7. Which types of books do I personally like to read? Do I read more books from the ABA or the CBA?
8. Which community would I rather be a part of?
9. Where is God calling me to be?
I thought a lot about those questions the rest of my time at Mount Hermon and on my drive home. I’ll share my thoughts next Monday, May 27. In the meantime, if you’ve been wondering what direction to go with your writing, I would encourage you to ask yourself those questions and see what you come up with.
May 31, 2017 @ 2:03 pm
“After he shared with me some thoughts on his favorite books/authors/subgenres in Christian SF,”
This is the crux of the problem with postmodern Christianity of the mid-20th century through today. Why are we required to read only Christian writing? Yes, Ray Bradbury sometimes has an ungodly theme (pro-homosexuality, for example, or stories in support of witchcraft), and he was a regular visitor to the Playboy Mansion throughout his entire life (not a great example to follow), but most of his work is brilliant and worthy of being read.

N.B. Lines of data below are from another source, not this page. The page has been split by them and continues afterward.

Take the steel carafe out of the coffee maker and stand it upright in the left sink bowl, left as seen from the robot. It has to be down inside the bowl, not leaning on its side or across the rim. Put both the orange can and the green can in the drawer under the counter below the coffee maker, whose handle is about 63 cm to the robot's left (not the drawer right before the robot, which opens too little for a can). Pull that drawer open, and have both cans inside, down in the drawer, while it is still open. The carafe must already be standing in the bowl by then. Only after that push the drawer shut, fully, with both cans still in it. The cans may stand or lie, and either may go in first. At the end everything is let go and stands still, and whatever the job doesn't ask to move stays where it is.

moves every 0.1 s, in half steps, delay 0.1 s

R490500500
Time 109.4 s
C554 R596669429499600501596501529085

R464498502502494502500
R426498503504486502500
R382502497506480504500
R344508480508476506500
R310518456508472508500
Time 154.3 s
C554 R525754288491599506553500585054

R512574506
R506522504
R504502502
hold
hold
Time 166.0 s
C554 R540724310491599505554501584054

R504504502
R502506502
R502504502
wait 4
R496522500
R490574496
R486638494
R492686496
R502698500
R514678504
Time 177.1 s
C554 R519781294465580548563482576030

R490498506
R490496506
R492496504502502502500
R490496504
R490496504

Sure, we have C.S. Lewis to look to, and Tolkien, and Dickens, and Le Fanu, and Arthur Machen and a handful of other authors who were also Christian–and it is true that when they wrote, if a person was not a Christian–an atheist, for example–he had to call himself by some other name, such as Naturalist as in the case of Thomas Hardy, another brilliant if bleak and hopeless writer.

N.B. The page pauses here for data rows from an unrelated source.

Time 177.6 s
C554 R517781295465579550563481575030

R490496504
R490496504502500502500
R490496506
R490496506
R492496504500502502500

My proposal is to be inspired by the Holy Spirit and then just write, not focusing on any one demographic–and especially not on a Christian demographic–but writing to bring the Light to all darkened rooms and corners as the Spirit of God shows us how. By the end of 2017 I will have 14 books published, 18 by the end of 2018, 22 by the end of 2019, and four more every year after that, all through one publisher who is not a Christian publisher, but is a Christian himself and is my biggest fan. Christian publishers refuse to touch my work. It is too worldly for them, or they discover that I am Old Earth, or that I am Catholic, or that I am this or that or think this or that. I have fallen beneath no such judgments with my present publisher, I thank God for him every day, and I believe that if Christians will begin to actually offer their gifts to God freely, with no restrictions, then God will begin to use them in the way that he sees fit as opposed to the way they are narrowly defined by the CBA or whomever.
July 28, 2019 @ 10:24 am
Well said Scath. It’s a frustration of mine as well. Not just in publishing but in media and entertainment as well. The collective majority seems to be playing it safe and staying amongst themselves. I’m working on my first book and so just learning about the ABA vs. CBA and I’d imagine there are many Christians who choose to work in ‘secular’ publishing. Wouldn’t stories about Christ go further and reach the intended audience by going the secular route? It seems pretty obvious to me. Some of the most transformational books I’ve ever read were main stream. As a Christian, if I need spritual guidance/wisdom/encouragement, my first stop is the Holy Spirit, not a Christian author. Congratulations on your many successes.
August 12, 2018 @ 8:26 am
This is so helpful! Thank you. 🙂
Derrell B Thomas
July 20, 2019 @ 2:45 pm
Though at present I have little published, dreams die hard. But on this matter, my thoughts are simple. If my subject carries a message specific to Christians, say some doctrinal issue, I would want such topic in a Christian book store.
On the other hand, this world needs truth, whether it be presented by fantasy or documentary, and everything between. Ignorant, (I prefer the word “uninformed”) of the publishing universe, are there Christian publishing houses that sell their authors outside a Christian book store? The world needs truth, palpable, digestible, reified.